Large language models are one of the hottest areas of AI right now, with ChatGPT crossing 1M users in ~5 days, adoption of consumer AI tools is skyrocketing. Moore's law is unfolding before us for generative AI with GPT-4 on the horizon and Dreamlike Diffusion 1.0.
What’s GPT? (Generative Pre-trained Transformer) is a powerful and flexible natural language processing algorithm designed by Open AI that uses deep learning to produce human-like text and more. The neural network project was funded jointly by Elon Musk, Sam Altman and others, who collectively pledged $1 billion to Open AI in 2015. In 2019, Microsoft matched the billion-dollar funding to accelerate development and gain preferred access to the system.
Open AI’s models have shown incredible results through a suite of consumer facing AI products including GPT-3, ChatGPT, and DALLE-2. But what does this mean for educators? How might we better equip and empower students through emerging technology? Will it be the “end of high school English”?
There was a time when we were told we wouldn’t always have calculators in our hands. While that mindset didn’t age well, change has been consistent. Today's youth who are experiencing education today will only ever exist in the universe of exponential information expansion. Our students are becoming self-learning machines that will continue to expand our definition of imagination in ways we do not yet realize. However, we as humans often reject what we do not understand, and allow defensiveness to inhibit our learning. If we want to equip students with the capacity to leverage these technologies to release their imagination into the universe - we must adapt our methodologies.

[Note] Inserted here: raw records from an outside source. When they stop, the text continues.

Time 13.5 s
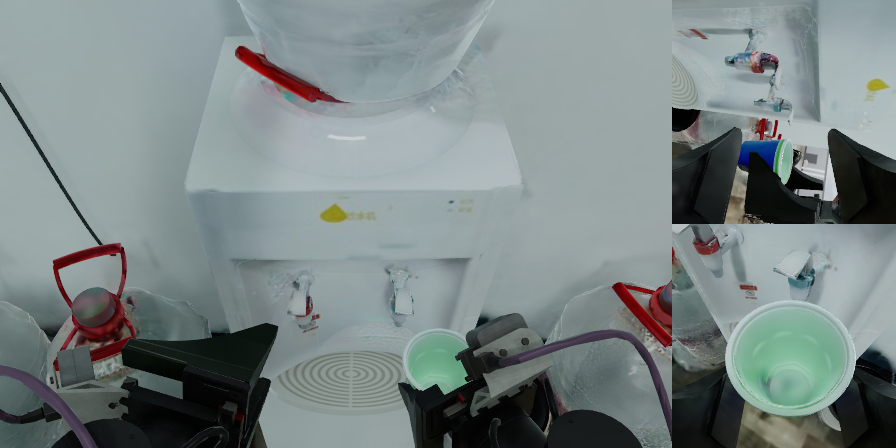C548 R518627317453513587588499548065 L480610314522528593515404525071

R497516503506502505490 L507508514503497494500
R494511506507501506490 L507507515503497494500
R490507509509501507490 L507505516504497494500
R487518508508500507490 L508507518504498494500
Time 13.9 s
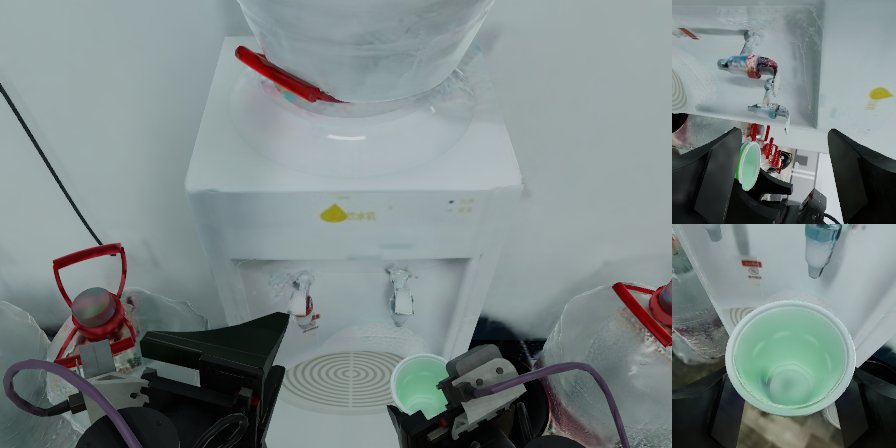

What we know as education today is often rooted in learning designed for an industrial age. We’re seeing generative AI be a catalyst that is transforming education into a more peer-driven and cooperative process. Ron Rivers, author of Self-actualization in the Age of Crisis and founder of SpiritDAO, proposed a more matrix style of participatory learning. Prioritizing student-selected depth over memorization and regurgitation. ChatGPT can be a powerful research tool and support student creation, collaboration, presentation, and peer-to-peer learning. Educators play the role of mentors and discussion guides instead of being the sole arbiter of information.

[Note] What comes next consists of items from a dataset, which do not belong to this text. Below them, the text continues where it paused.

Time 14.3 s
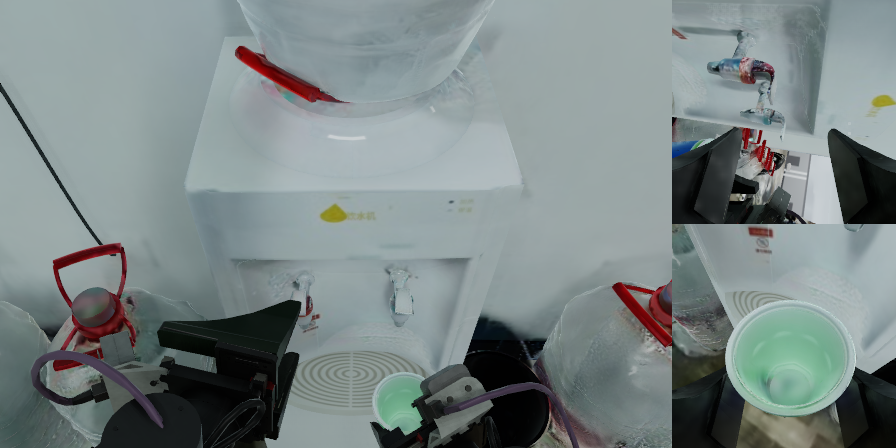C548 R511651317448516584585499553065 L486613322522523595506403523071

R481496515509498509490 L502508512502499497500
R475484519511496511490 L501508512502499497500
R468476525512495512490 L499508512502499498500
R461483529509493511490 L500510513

Generative AI supports a form of education that considers each event from multiple perspectives whenever possible — with the ability to end class with more questions left open than answered. This learning style prioritizes the interpersonal, technical, and collaborative skills necessary to succeed in expanding knowledge economies. Students and educators develop their powers of imagination, exploration, learning, and application to the degree that they are empowered to strengthen any organization that interests them.
However, we cannot be blind to the risks of generative AI, which are all very real and require a significant amount of work needed to be done. Handing over huge sectors of our society to black-box algorithms that we barely understand can create more a lot of problems, which has already begun to help spark a regulatory response around the current challenges of AI discrimination and bias. With many tech companies explicitly naming their target as artificial general intelligence (AGI) — systems that can do everything a human can do, we’re at an inflection point in what it means to truly leverage technology that benefits all of humanity.